Kim Young-sook, 79, Daegu, South Korea
When saying goodbye, the grandmother always hugged her grandchildren very tightly. “Please come back soon,” he said. She sang with them and laughed a lot. Her nine grandchildren were supposed to eat well when they came to visit her. Those who stayed longer with her, the “Halmeoni” (grandmother) and the “Halabeoji” (grandfather) sometimes came back a little more rounded.
Kim Young-sook and her husband Lee Sang-man began life as a married couple in the south of the country in the city of Daegu in the 1960s. Lee was a craftsman and construction worker. His wife sewed her clothes herself, she was extremely talented, her second eldest daughter Jung-mi remembers the pretty pink lunch bag she sewed. Many of her friends were jealous.
That she is no longer alive, Jung-mi says, feels unreal. Kim had severe stomach problems in late February. When one of her daughters brought her soup, she collapsed. She died in the ambulance on March 2.

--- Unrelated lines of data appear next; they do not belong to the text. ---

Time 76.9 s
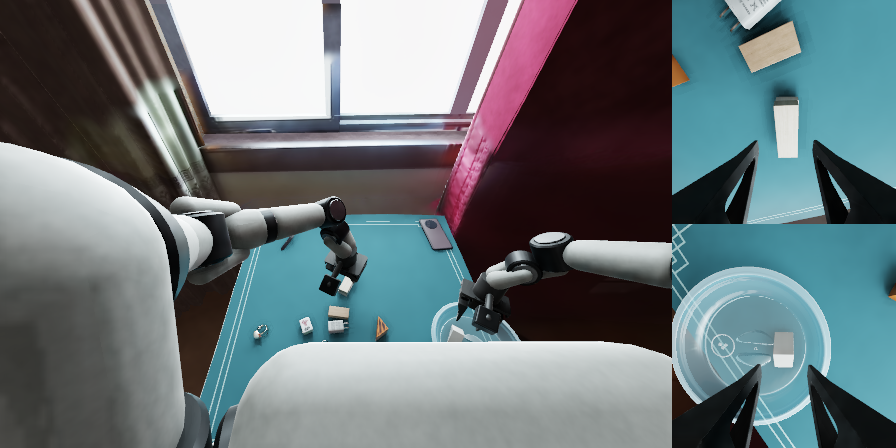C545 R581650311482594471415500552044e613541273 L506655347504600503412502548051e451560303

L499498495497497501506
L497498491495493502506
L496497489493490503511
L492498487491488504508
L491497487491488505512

The children were told that Kim had died from Covid-19. She had posthumously tested positive. All five children struggled to see her again. Her mother was lying behind glass. She looked calm and still wore the striped blouse that she always wore.
Conny Nxumalo, 53, Pretoria, South Africa
For some, she was simply Sesi Conny, Sister Conny, while she was considered the best social worker in South Africa: Conny Nxumalo had dedicated her life to those who had little and needed protection. Even during the apartheid regime in the early 1990s, she spent a lot of time in black towns, especially with children.
When Nelson Mandela became the first black president of South Africa in 1994, Nxumalo assumed a key role in the country’s social policy. He fought for laws that protect everyone; especially children, the elderly and women who suffered violence. Commenting on the deep divisions that persist in South African society, Nxumalo once said: “You can see these social ills corrode our communities.”
Then in March of this year, when South Africa closed its borders and the government urged social distancing, it was up to Nxumalo to handle this crisis. Organized roundtrip flights for compatriots. She was part of the Corona crisis team. At one of the meetings, Nxumalo believed that he later contracted the corona virus. Conny Nxumalo died on August 22 at a Pretoria hospital.